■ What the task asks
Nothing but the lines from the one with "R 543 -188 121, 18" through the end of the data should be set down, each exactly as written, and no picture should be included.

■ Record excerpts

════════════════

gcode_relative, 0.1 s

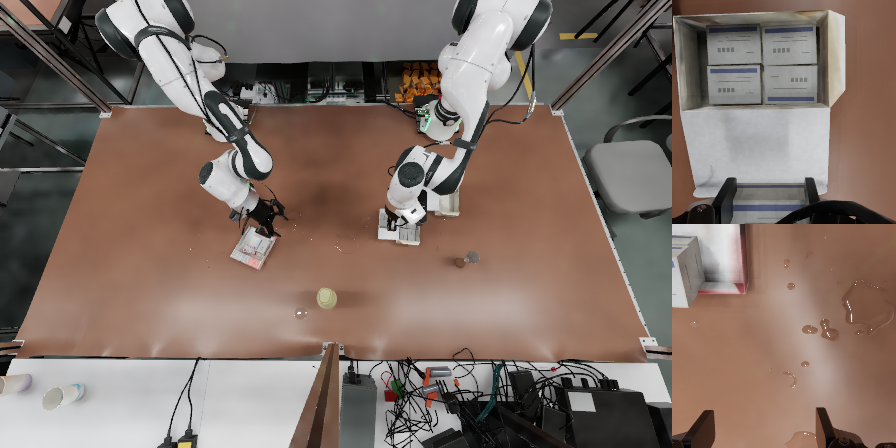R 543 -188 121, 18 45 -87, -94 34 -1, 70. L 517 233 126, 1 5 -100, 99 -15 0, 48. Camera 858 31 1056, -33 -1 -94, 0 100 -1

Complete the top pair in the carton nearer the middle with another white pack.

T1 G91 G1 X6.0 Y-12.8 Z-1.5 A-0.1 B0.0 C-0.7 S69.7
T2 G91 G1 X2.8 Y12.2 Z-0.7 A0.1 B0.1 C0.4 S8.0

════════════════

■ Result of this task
R 543 -188 121, 18 45 -87, -94 34 -1, 70. L 517 233 126, 1 5 -100, 99 -15 0, 48. Camera 858 31 1056, -33 -1 -94, 0 100 -1

Complete the top pair in the carton nearer the middle with another white pack.

T1 G91 G1 X6.0 Y-12.8 Z-1.5 A-0.1 B0.0 C-0.7 S69.7
T2 G91 G1 X2.8 Y12.2 Z-0.7 A0.1 B0.1 C0.4 S8.0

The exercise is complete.